Reaction Graph: Towards Reaction-Level Modeling for Chemical Reactions with 3D Structures

Authors: Yingzhao Jian, Yue Zhang, Ying Wei, Hehe Fan, Yi Yang

ICML 2025 | Venue PDF | Archive PDF | Plain Text | LLM Run Details

Reproducibility Variable Result LLM Response
Research Type Experimental We conduct experiments on a range of tasks, including chemical reaction classification, condition prediction, and yield prediction. RG achieves the highest accuracy across six datasets, demonstrating its effectiveness.
Researcher Affiliation Academia 1College of Computer Science and Technology, Zhejiang University, Hangzhou, China. Correspondence to: Hehe Fan <EMAIL>.
Pseudocode Yes Algorithm 1 Train Reaction Condition Prediction Model Algorithm 2 Reaction Condition Beam Search Inference Algorithm 3 Reaction Bin-Packing
Open Source Code Yes The code is available at https://github.com/ShadowDream/Reaction-Graph.

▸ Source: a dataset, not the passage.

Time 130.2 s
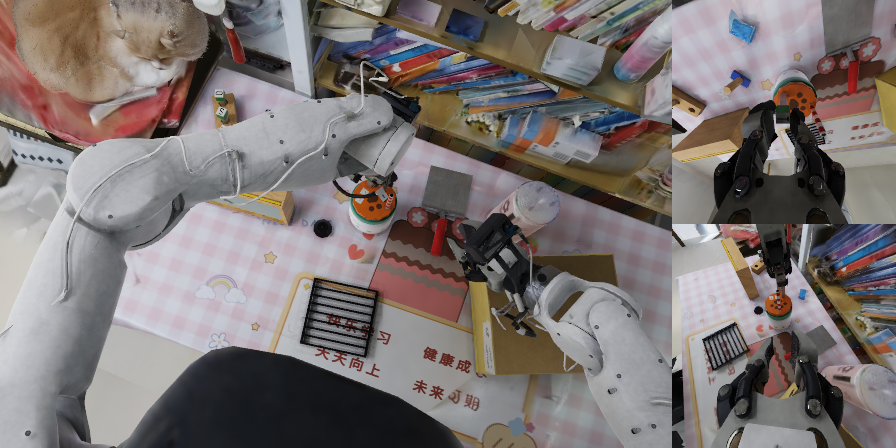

Open Datasets Yes The USPTO-Condition dataset is derived from Parrot (Wang et al., 2023b), comprising over 680K samples, divided into 80% for training, 10% for validation, and 10% for testing. Besides, we construct Pistachio-Condition from the Pistachio database by thorough cleaning and filtering. It includes over 560K samples, with a training, validation, and testing split of 8:1:1. Buchwald-Hartwig (B-H) (Ahneman et al., 2018) involves six molecules as reactants... The molecule number involved in each reaction varies in Suzuki-Miyaura (S-M) (Perera et al., 2018). USPTO-Yield (Schwaller et al., 2021b) is divided into Gram and Subgram. The USPTO-TPL is from Schwaller et al. (2021a), with labels generated by 1000 reaction templates... we construct the more challenging Pistachio-Type dataset from Pistachio, with labels generated by Name RXN2 based on rules.

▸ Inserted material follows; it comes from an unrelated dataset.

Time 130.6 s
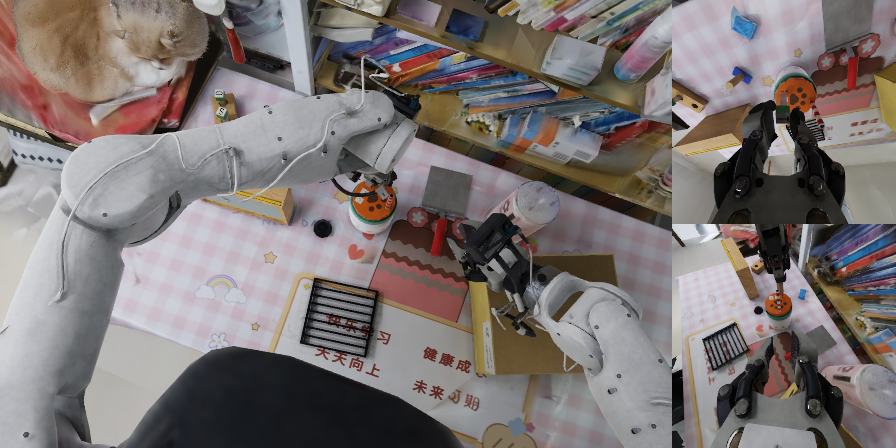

Dataset Splits Yes The USPTO-Condition dataset... comprising over 680K samples, divided into 80% for training, 10% for validation, and 10% for testing. Besides, we construct Pistachio-Condition from the Pistachio database... with a training, validation, and testing split of 8:1:1. For Pistachio-Condition, we split the dataset into training, validation, and test sets in an 8:1:1 ratio. For the USPTO-Yield dataset, we train for 30 epochs... We randomly split off 10% of the training set as a validation set.
Hardware Specification Yes All the model training is completed on RTX 4090 using CUDA version 11.3, with PyTorch 1.12.1 and DGL 0.9.1.post1 to build the model and training framework. The machine has 512GB RAM and an Intel(R) Xeon(R) Gold 6326 CPU @ 2.90GHz.
Software Dependencies Yes All the model training is completed on RTX 4090 using CUDA version 11.3, with PyTorch 1.12.1 and DGL 0.9.1.post1 to build the model and training framework. ... For the models using PyTorch Geometry, we use PyTorch Geometry 2.5.2 for training and reproduction.
Experiment Setup Yes A learning rate of 5e-4 is used, along with a ReduceLROnPlateau training schedule with mode set to min, a factor of 0.1, patience of 5, and a minimum learning rate of 1e-8. Training is conducted with a learning rate of 5e-4, a weight decay of 1e-10, and the Adam optimizer with beta values of [0.9, 0.999]. We use a batch size of 32, and set the accumulation steps to 4 (equivalent to a batch size of 128). The training lasts for 50 epochs with early stopping applied. We choose 666 as the random seed and take the best evaluation epoch as the result.